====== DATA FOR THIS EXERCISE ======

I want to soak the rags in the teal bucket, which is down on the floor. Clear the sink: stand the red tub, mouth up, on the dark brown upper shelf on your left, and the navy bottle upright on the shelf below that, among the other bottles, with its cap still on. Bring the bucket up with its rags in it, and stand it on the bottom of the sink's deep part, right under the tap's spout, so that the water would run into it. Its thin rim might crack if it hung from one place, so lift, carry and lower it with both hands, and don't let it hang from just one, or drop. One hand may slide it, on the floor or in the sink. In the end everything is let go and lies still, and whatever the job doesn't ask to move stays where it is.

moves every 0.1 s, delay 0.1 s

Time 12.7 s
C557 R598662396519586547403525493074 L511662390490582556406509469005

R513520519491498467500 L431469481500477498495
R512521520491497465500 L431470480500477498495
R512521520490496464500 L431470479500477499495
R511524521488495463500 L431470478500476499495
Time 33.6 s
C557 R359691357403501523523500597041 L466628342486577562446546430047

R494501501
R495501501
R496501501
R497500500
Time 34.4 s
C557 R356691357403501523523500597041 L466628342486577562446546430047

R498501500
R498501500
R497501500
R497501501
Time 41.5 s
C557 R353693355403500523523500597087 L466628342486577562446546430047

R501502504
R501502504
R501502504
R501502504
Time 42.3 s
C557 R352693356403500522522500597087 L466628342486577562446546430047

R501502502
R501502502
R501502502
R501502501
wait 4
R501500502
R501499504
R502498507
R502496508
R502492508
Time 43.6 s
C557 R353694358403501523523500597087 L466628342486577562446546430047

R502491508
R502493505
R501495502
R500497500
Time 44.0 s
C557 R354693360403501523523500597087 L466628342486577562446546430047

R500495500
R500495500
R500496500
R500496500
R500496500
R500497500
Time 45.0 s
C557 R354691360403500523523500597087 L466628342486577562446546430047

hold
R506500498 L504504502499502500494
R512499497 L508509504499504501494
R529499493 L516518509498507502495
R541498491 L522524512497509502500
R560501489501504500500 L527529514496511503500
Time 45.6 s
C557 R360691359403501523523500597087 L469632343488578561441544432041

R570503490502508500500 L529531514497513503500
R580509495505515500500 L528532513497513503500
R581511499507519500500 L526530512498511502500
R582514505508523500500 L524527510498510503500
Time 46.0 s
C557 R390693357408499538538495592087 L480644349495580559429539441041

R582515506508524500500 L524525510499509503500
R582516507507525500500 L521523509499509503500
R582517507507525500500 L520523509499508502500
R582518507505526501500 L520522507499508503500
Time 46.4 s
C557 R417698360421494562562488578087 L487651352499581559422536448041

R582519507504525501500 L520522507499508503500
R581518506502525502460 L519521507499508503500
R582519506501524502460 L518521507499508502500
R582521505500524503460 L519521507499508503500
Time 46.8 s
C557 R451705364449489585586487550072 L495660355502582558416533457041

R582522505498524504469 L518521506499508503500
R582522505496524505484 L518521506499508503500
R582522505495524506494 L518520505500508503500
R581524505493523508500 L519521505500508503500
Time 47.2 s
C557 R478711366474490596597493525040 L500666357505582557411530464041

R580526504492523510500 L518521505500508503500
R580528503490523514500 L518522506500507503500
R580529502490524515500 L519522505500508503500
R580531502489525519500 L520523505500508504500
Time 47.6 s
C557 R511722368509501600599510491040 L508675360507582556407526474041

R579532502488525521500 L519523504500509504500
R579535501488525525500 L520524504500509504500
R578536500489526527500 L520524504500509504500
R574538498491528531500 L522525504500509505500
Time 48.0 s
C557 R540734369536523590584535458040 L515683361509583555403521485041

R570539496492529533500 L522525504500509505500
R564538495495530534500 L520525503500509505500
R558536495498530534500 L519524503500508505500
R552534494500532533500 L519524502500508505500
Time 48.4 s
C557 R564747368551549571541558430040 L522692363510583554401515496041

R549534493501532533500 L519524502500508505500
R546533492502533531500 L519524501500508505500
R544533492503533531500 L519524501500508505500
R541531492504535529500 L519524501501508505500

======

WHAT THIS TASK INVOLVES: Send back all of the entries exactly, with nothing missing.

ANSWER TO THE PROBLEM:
I want to soak the rags in the teal bucket, which is down on the floor. Clear the sink: stand the red tub, mouth up, on the dark brown upper shelf on your left, and the navy bottle upright on the shelf below that, among the other bottles, with its cap still on. Bring the bucket up with its rags in it, and stand it on the bottom of the sink's deep part, right under the tap's spout, so that the water would run into it. Its thin rim might crack if it hung from one place, so lift, carry and lower it with both hands, and don't let it hang from just one, or drop. One hand may slide it, on the floor or in the sink. In the end everything is let go and lies still, and whatever the job doesn't ask to move stays where it is.

moves every 0.1 s, delay 0.1 s

Time 12.7 s
C557 R598662396519586547403525493074 L511662390490582556406509469005

R513520519491498467500 L431469481500477498495
R512521520491497465500 L431470480500477498495
R512521520490496464500 L431470479500477499495
R511524521488495463500 L431470478500476499495
Time 33.6 s
C557 R359691357403501523523500597041 L466628342486577562446546430047

R494501501
R495501501
R496501501
R497500500
Time 34.4 s
C557 R356691357403501523523500597041 L466628342486577562446546430047

R498501500
R498501500
R497501500
R497501501
Time 41.5 s
C557 R353693355403500523523500597087 L466628342486577562446546430047

R501502504
R501502504
R501502504
R501502504
Time 42.3 s
C557 R352693356403500522522500597087 L466628342486577562446546430047

R501502502
R501502502
R501502502
R501502501
wait 4
R501500502
R501499504
R502498507
R502496508
R502492508
Time 43.6 s
C557 R353694358403501523523500597087 L466628342486577562446546430047

R502491508
R502493505
R501495502
R500497500
Time 44.0 s
C557 R354693360403501523523500597087 L466628342486577562446546430047

R500495500
R500495500
R500496500
R500496500
R500496500
R500497500
Time 45.0 s
C557 R354691360403500523523500597087 L466628342486577562446546430047

hold
R506500498 L504504502499502500494
R512499497 L508509504499504501494
R529499493 L516518509498507502495
R541498491 L522524512497509502500
R560501489501504500500 L527529514496511503500
Time 45.6 s
C557 R360691359403501523523500597087 L469632343488578561441544432041

R570503490502508500500 L529531514497513503500
R580509495505515500500 L528532513497513503500
R581511499507519500500 L526530512498511502500
R582514505508523500500 L524527510498510503500
Time 46.0 s
C557 R390693357408499538538495592087 L480644349495580559429539441041

R582515506508524500500 L524525510499509503500
R582516507507525500500 L521523509499509503500
R582517507507525500500 L520523509499508502500
R582518507505526501500 L520522507499508503500
Time 46.4 s
C557 R417698360421494562562488578087 L487651352499581559422536448041

R582519507504525501500 L520522507499508503500
R581518506502525502460 L519521507499508503500
R582519506501524502460 L518521507499508502500
R582521505500524503460 L519521507499508503500
Time 46.8 s
C557 R451705364449489585586487550072 L495660355502582558416533457041

R582522505498524504469 L518521506499508503500
R582522505496524505484 L518521506499508503500
R582522505495524506494 L518520505500508503500
R581524505493523508500 L519521505500508503500
Time 47.2 s
C557 R478711366474490596597493525040 L500666357505582557411530464041

R580526504492523510500 L518521505500508503500
R580528503490523514500 L518522506500507503500
R580529502490524515500 L519522505500508503500
R580531502489525519500 L520523505500508504500
Time 47.6 s
C557 R511722368509501600599510491040 L508675360507582556407526474041

R579532502488525521500 L519523504500509504500
R579535501488525525500 L520524504500509504500
R578536500489526527500 L520524504500509504500
R574538498491528531500 L522525504500509505500
Time 48.0 s
C557 R540734369536523590584535458040 L515683361509583555403521485041

R570539496492529533500 L522525504500509505500
R564538495495530534500 L520525503500509505500
R558536495498530534500 L519524503500508505500
R552534494500532533500 L519524502500508505500
Time 48.4 s
C557 R564747368551549571541558430040 L522692363510583554401515496041

R549534493501532533500 L519524502500508505500
R546533492502533531500 L519524501500508505500
R544533492503533531500 L519524501500508505500
R541531492504535529500 L519524501501508505500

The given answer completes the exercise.